Christian now appeared on the scene. What had happened was this: He had been at the Club when he heard the news of the senator’s collapse, and he had left at once—but then, out of fear of the horrible sight that might await him, he had taken a long walk beyond the town gates, and no one had been able to find him. He had decided to come all the same, but as he stepped into the entrance hall, he learned that his brother had just died.
“It’s not possible,” he said and limped up the stairs while his eyes wandered in all directions.
There he stood beside the deathbed, between his sister and sister-in-law—stood there with his bald head, sunken cheeks, drooping mustache, and immense hooked nose. He stood there on bowed legs, bent in a kind of question mark, and his little, deep-set eyes gazed at his brother’s face—and it was so silent, cold, dismissive, and impeccable, so totally beyond all human reproach.

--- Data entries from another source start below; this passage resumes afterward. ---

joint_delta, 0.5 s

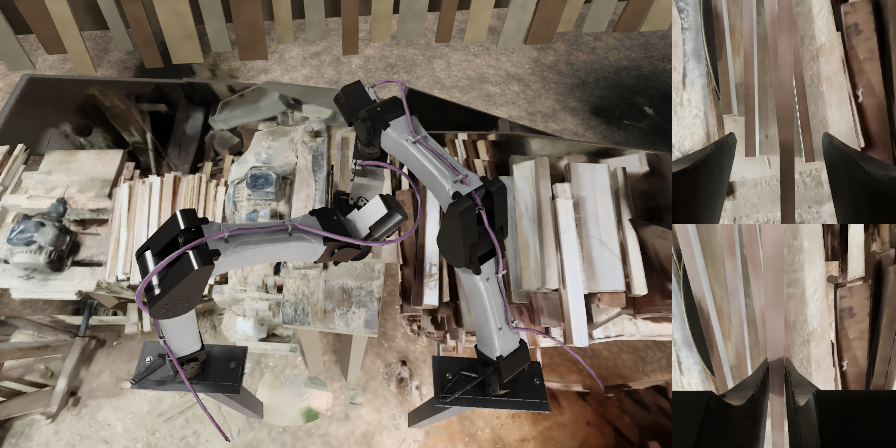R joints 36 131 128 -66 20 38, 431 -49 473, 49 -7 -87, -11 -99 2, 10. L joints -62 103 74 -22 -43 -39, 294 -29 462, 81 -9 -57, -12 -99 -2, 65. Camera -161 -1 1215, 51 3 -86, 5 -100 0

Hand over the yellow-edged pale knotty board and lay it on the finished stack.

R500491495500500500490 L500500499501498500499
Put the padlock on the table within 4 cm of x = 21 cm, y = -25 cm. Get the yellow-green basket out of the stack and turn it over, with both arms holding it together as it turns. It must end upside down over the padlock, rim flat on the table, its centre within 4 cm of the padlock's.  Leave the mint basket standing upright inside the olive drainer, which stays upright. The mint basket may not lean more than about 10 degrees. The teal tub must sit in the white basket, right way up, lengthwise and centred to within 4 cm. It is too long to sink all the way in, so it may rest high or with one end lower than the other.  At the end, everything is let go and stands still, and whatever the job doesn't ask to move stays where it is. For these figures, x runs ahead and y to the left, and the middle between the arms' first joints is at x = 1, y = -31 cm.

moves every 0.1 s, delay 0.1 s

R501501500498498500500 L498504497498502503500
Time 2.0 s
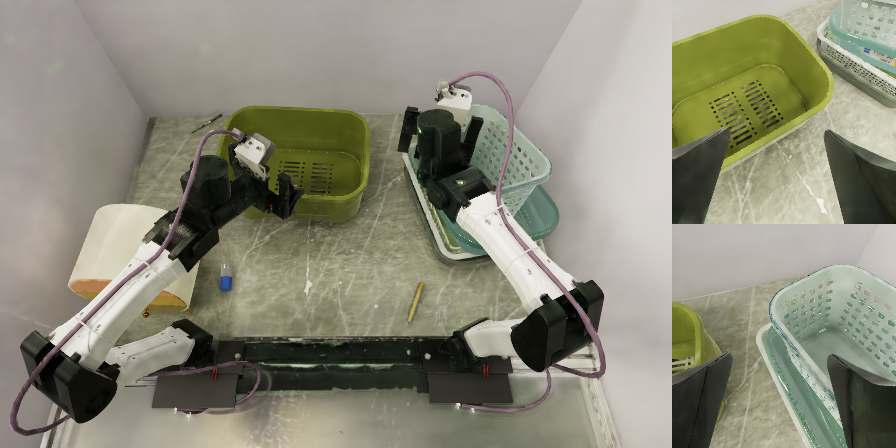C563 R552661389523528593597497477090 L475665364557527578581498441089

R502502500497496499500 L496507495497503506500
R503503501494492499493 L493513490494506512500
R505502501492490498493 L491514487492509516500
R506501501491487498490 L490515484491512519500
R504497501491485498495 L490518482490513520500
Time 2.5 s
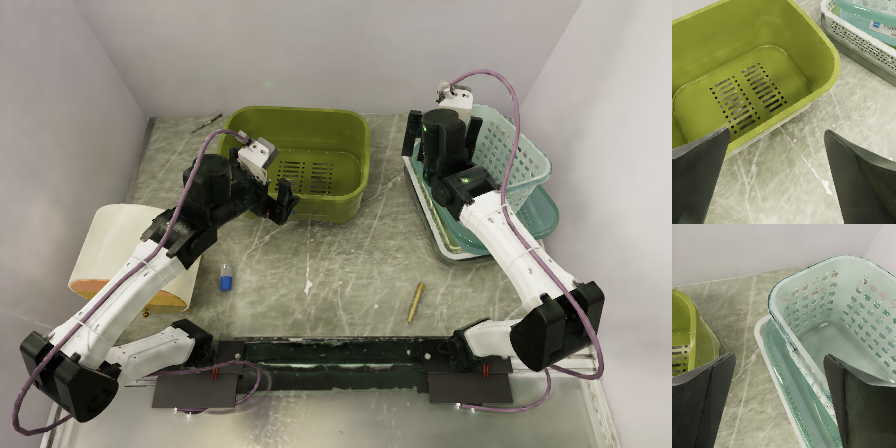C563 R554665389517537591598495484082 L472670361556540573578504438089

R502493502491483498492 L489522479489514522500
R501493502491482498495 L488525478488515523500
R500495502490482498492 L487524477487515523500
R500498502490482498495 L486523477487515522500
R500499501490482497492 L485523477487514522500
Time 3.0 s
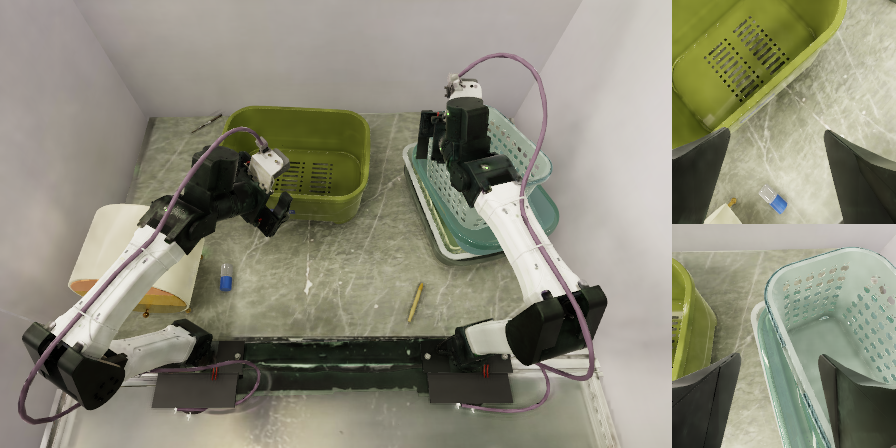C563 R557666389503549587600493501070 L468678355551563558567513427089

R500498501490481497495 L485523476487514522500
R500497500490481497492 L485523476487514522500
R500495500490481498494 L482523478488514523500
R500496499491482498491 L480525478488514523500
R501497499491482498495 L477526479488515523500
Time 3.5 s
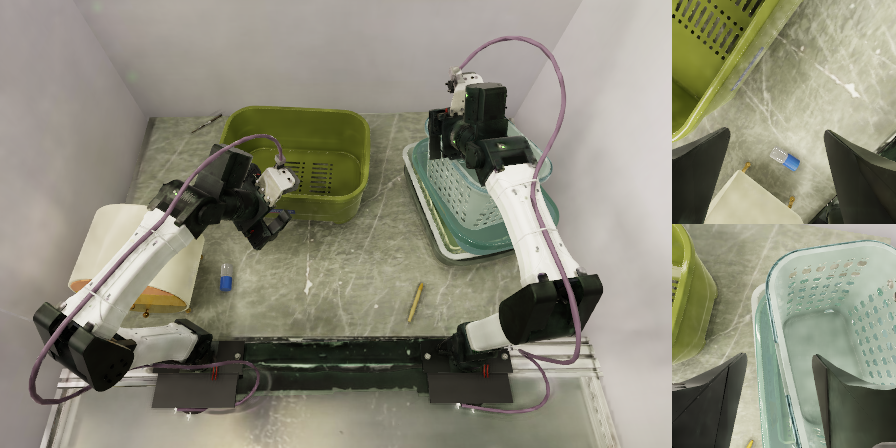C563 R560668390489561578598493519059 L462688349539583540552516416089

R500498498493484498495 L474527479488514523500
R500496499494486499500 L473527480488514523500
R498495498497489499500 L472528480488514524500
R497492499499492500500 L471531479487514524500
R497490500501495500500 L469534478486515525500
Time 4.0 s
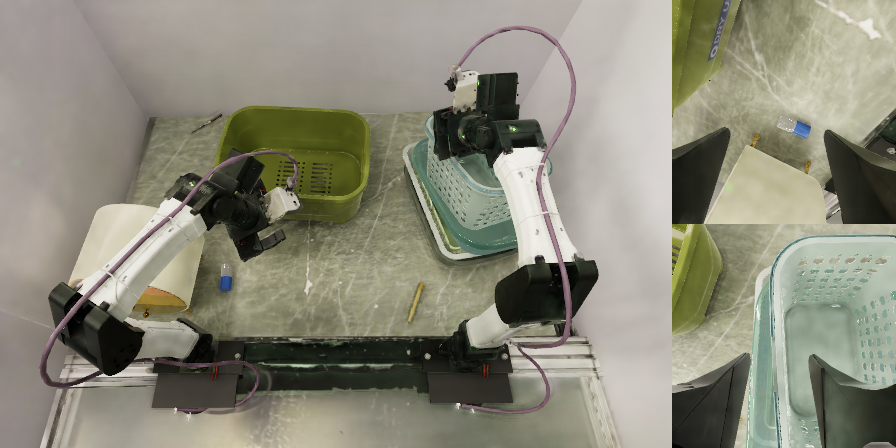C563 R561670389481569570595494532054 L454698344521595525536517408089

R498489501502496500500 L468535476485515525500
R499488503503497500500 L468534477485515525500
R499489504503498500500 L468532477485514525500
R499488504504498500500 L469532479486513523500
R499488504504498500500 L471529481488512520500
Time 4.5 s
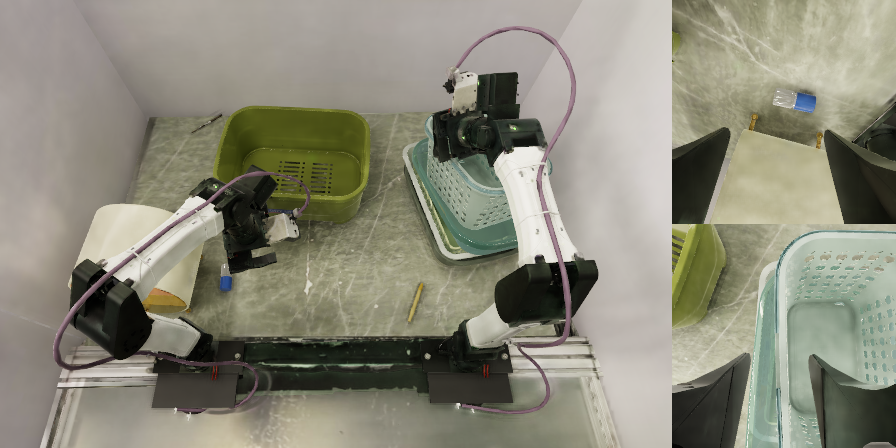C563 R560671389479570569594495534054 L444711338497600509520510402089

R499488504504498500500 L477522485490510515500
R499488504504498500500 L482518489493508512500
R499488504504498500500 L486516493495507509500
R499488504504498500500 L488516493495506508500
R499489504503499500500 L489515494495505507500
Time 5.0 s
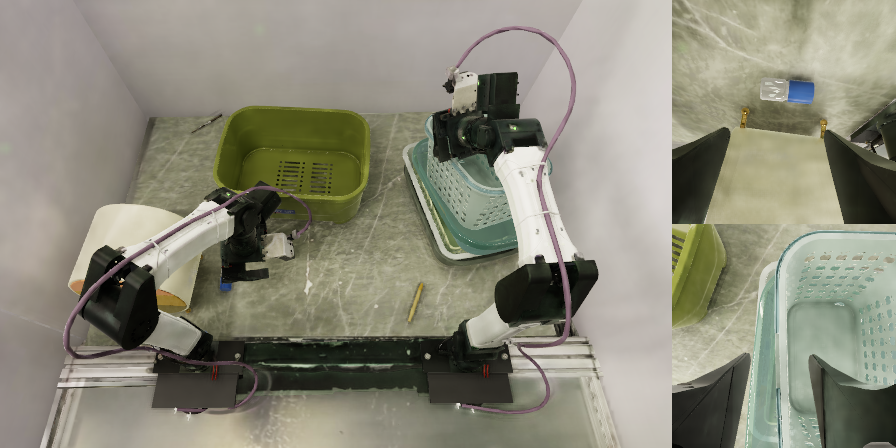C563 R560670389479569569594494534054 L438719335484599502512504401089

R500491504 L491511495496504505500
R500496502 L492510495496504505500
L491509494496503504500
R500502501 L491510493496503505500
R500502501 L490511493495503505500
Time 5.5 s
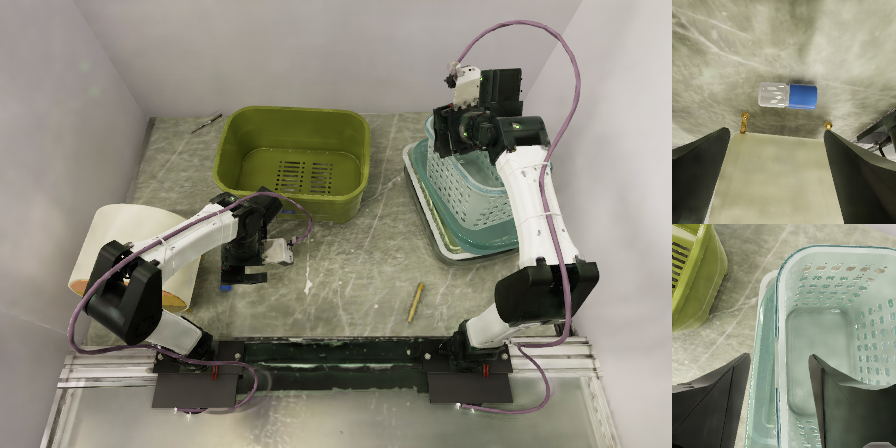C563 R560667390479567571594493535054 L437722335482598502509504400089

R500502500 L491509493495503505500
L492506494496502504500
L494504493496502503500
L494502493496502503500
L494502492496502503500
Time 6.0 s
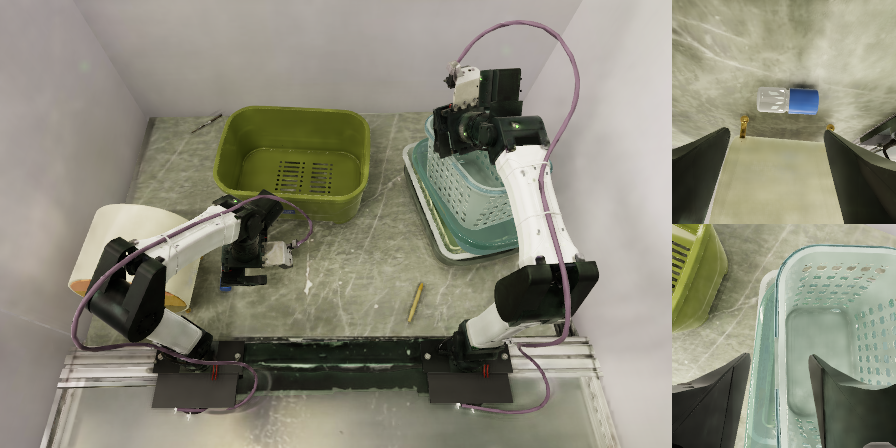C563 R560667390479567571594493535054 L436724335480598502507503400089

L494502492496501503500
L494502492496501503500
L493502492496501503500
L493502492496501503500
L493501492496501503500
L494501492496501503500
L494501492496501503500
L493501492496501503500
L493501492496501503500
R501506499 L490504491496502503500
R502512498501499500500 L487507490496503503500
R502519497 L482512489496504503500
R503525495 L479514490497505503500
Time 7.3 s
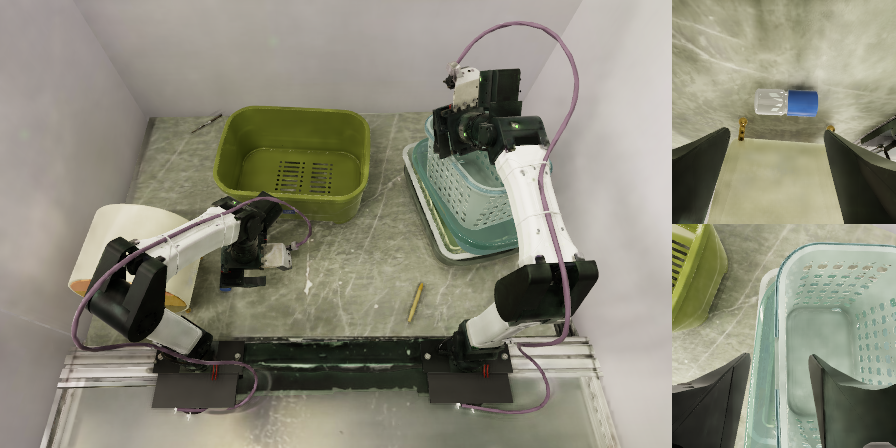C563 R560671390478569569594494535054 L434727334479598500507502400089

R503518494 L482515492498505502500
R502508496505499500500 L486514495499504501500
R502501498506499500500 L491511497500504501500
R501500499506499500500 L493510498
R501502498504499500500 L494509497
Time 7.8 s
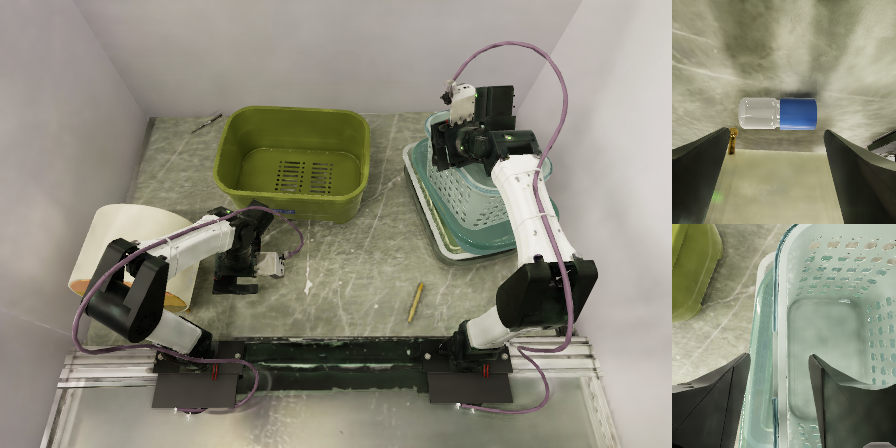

The corners of Thomas’s mouth were drawn down, lending him an almost contemptuous look. The man who Christian had predicted would not weep for him when he died, now lay dead—had simply died without saying a word, had wrapped himself in elegant and unruffled silence, and, as so often before, with no sympathy for anyone else, had left them all helpless in their shame. He had always shown nothing but cold disdain for Christian’s sufferings—his “ache,” the nodding man, the methylated alcohol, the open window. Had that been fair of him, or contemptible? But the question melted away now, had become meaningless, because death, choosing sides as it always did in its willful and unpredictable fashion, had chosen and vindicated him, accepted him, taken him in, bestowed great dignity upon him, and imperiously made him the center of general if reticent interest. Whereas death had scorned Christian and would only continue to tease him with fifty little tricks and pranks that would command no one’s respect. Never had Thomas Buddenbrook so impressed his brother as at this moment. Success is everything. Only death dignifies our sufferings in the eyes of others; death exalts even the most trifling of sufferings. “You’ve won—I give up,” Christian thought, and with a quick, awkward motion he let himself down on one knee and kissed the cold hand lying on the quilt. Then he stepped back and began to pace the room, while his eyes wandered here and there.